New York, NY (2001–2010)
Chelsea Cove unites the space created by three adjacent Hudson River piers to create 8.5 acres of riverfront park, giving an increasingly dense Manhattan neighborhood an generous space to play and relax. Located at the geographic center of Hudson River Park, a 5-mile long riverfront esplanade, bikeway and park, Chelsea Cove, is a peaceful interlude along New York City's recreational waterfront.

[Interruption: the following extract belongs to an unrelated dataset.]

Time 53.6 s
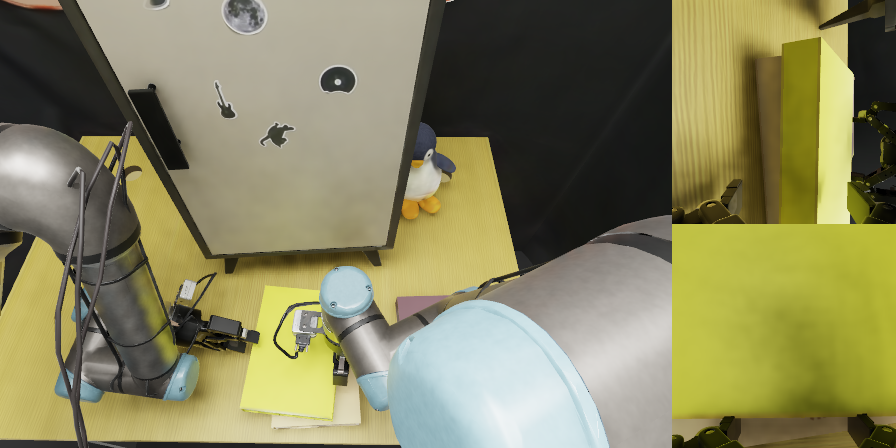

Piers 62 and 64 frame Chelsea Cove, extending perpendicular to the bulkhead, while Pier 63 (which runs parallel to the bulkhead) provides a generous center. Protected from the West Side Highway by a sloped berm and loose ring of evergreen and deciduous trees, the Pier 63 lawn bowl offers a sweeping open green space. The site of pick-up football games, picnics, sledding, and yoga classes, it is a spot to enjoy a sense of boundlessness while enjoying a park-framed view out across the Hudson. The bold central lawn is complemented by the spatial complexity of adjacent landscapes, including an entrance garden designed in collaboration with Lynden B. Miller, a stone sculpture installation by artist Meg Webster, an open-air carousel, and a world-class skatepark. The piers that define the edges of the cove each provide different types of multi-use civic spaces for hanging out and enjoying views across the cove, as well as back to the city and up and down the river. The park design offers a new standard for durable and sustainable waterfront park design in the face of rising sea levels and extreme weather events. At the peak of Hurricane Sandy in October 2012, 60 percent of the park was inundated with as much as five feet of salt water. Aside from minor damage to some vegetation, the park's careful design and durable construction allowed it to survive the storm virtually unscathed.

Chelsea Cove won a 2014 ASLA Design Honor Award.